Two weeks of almost continuous mass protests have forced the resignation of the governor of Puerto Rico, Ricardo Rossello’. Monday 22 July culminated in a general strike and the largest protests in the history of this US territory, with 500,000 people on the streets out of a population of 3.2 million.
The trigger for this popular explosion was the leak of nearly 900 pages of homophobic, sexist and insulting text messages between the governor and 11 members of his immediate clique. But these messages acted as a lightening rod for years of rising anger at corruption, austerity and economic crisis. Before the Centre for Investigative Journalism revealed the texts, six top officials had been arrested for looting $15.5m of federal funds allocated as relief for the devastating destruction wrecked by Hurricane Maria in 2017. Harvard University estimates that up to 5,000 lost their lives in the disaster (while Rossellό originally claimed that less than 100 were killed, and Trump claimed 16!).

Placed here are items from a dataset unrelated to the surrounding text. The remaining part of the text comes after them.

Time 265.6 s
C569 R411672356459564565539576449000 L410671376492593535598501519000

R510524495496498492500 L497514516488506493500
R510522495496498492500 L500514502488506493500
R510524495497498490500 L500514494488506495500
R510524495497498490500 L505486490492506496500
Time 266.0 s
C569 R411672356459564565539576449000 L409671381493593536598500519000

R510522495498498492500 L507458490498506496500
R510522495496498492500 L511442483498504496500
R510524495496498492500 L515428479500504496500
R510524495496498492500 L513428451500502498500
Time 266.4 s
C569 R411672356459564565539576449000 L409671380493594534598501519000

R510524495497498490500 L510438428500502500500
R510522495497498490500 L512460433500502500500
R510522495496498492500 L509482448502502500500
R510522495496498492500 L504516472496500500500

The New York Times described life for Puerto Ricans as a “perpetual state of purgatory”. After 12 years of continuous recession, with Hurricane Maria reducing economic output by 6% in 2018, almost half the population live in poverty, twice the national average. Between 2016 and 2018 200,000 people left the territory, most searching for jobs on the US mainland.

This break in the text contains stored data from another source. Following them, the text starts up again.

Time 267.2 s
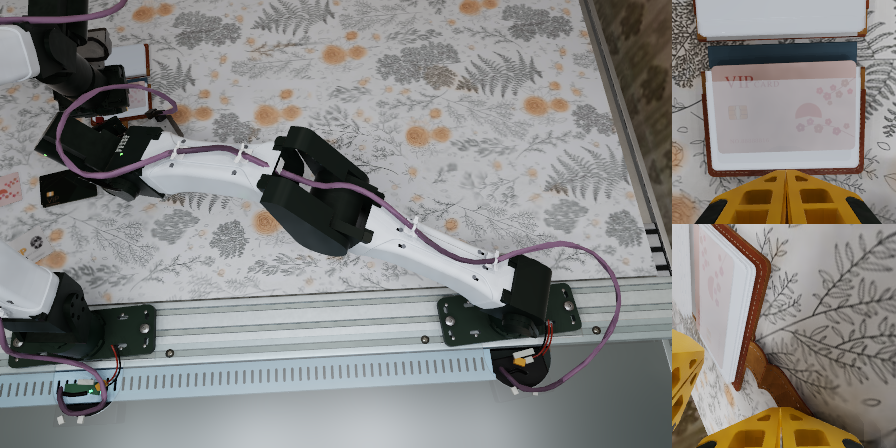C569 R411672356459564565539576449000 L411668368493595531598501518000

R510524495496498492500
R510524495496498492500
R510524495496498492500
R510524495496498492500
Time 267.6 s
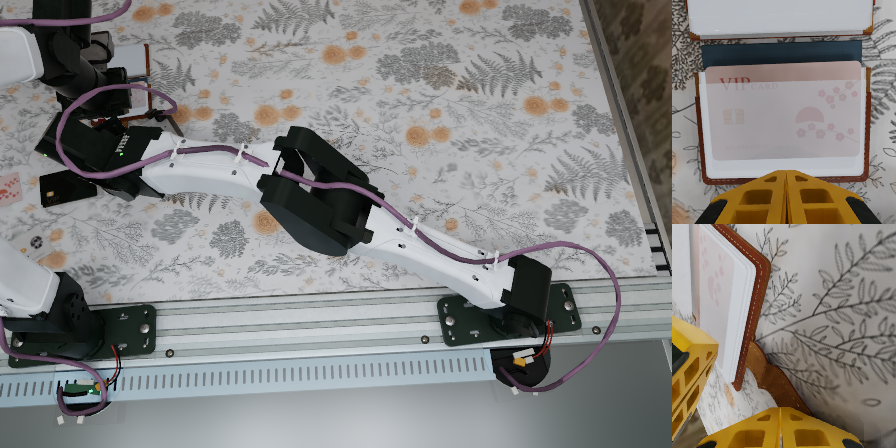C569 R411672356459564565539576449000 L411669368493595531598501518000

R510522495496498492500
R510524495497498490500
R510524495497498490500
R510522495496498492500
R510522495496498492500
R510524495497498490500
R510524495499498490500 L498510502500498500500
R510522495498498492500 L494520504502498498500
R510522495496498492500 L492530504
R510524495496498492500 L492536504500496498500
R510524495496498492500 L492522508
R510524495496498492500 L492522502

When the territory went bankrupt in 2016 (having already looted the pension funds of workers) an unelected Financial Oversight and Management Board, commonly referred to as ‘la Junta’, was appointed by the federal government. As part of a debt restructuring plan, the board has imposed brutal austerity measures, resulting in mass job losses for government workers, school closures and privatisation, and the selling off of telecoms and energy to the private sector. One of the most frequent chants on the protests was “Ricky resign and take the Junta with you”.
Rossellό is due to be replaced by Justice secretary, Wanda Vázquez, but as one protester said, “it’s like taking out a cockroach and replacing it with another”. Although debt repayments have been suspended during the restructuring process this is only a temporary measure and vulture bondholders will be demanding their money back once again. The Financial Times now expects a “more bondholder friendly” debt restructuring, i.e. more money for the rich at the expense of current and future pensioners and the working class and poor, in general.
Socialists support the right of Puerto Ricans to decide the future of their own territory and its relationship with the USA. On the basis of capitalism, however, that can only mean a future of endless misery and desperation for the mass of the population.
Puerto Ricans have dramatically shown that mass action can get results. Now it is necessary for independent organisations of the workers and poor to be built and strengthened around a programme which fights for an end to austerity, abolition of the Junta, non-payment of the debt, and public control of the banking and finance sector and major industries, democratically controlled and managed by the working class. If the hell on earth of the Puerto Rican masses is to be finally ended, these demands must be accompanied by an appeal for solidarity from workers and youth in the whole of the USA, and the struggle for a socialist Puerto Rico and a socialist USA.